Monday, March 30, 2009

A Dozen Steven Wrights for TLC

~I used to work in a fire hydrant factory. You couldn't park anywhere near the place.
~I went to the museum where they had all the heads and arms from the statues that are in all the other museums.
~My aunt gave me a walkie-talkie for my birthday. She says if I'm good, she'll give me the other one next year.
~I had some eyeglasses. I was walking down the street when suddenly the prescription ran out.
~Smoking cures weight problems...eventually...
~I intend to live forever - so far, so good.
~I couldn't repair your brakes, so I made your horn louder.
~I took a course in speed reading. Then I got Reader's Digest on microfilm. By the time I got the machine set up, I was done.
~I went camping and borrowed a circus tent by mistake. I didn't notice until I got it set up. People complained because they couldn't see the lake.
~Today I dialed a wrong number... The other person said, "Hello?" and I said, "Hello, could I speak to Joey?" They said, "Uh... I don't think so... he's only 2 months old." I said, "I'll wait."

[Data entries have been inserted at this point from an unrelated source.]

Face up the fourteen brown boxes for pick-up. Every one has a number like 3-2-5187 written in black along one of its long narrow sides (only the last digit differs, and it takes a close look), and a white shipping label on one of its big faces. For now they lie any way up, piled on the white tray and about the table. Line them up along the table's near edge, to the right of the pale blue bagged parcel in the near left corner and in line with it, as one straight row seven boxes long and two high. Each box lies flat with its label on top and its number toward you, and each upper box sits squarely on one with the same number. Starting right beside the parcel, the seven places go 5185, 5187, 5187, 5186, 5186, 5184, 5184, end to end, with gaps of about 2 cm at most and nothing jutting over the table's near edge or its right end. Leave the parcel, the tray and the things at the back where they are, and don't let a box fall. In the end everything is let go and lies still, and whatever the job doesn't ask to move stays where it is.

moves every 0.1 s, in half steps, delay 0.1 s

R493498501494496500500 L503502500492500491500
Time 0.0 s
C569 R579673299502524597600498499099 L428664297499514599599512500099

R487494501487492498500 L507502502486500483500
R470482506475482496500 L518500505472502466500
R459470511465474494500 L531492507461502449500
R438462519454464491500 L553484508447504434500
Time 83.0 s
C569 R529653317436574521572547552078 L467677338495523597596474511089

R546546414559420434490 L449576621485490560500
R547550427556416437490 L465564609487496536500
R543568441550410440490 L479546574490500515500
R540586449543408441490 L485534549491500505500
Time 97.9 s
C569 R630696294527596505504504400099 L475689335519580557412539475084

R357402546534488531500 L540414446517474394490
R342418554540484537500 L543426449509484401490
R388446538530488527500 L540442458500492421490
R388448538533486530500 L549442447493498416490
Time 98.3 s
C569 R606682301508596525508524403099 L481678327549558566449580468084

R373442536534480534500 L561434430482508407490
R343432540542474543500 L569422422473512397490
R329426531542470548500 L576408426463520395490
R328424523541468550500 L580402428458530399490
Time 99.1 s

~Two babies were born on the same day at the same hospital. They lay there and looked at each other. Their families came and took them away. Eighty years later, by a bizarre coincidence, they lay in the same hospital, on their deathbeds, next to each other. One of them looked at the other and said, "So. What did you think?"
~I can remember the first time I had to go to sleep. Mom said, "Steven, time to go to sleep." I said, "But I don't know how." She said, "It's real easy. Just go down to the end of tired and hang a left." So I went down to the end of tired, and just out of curiosity I hung a right. My mother was there, and she said, "I thought I told you to go to sleep."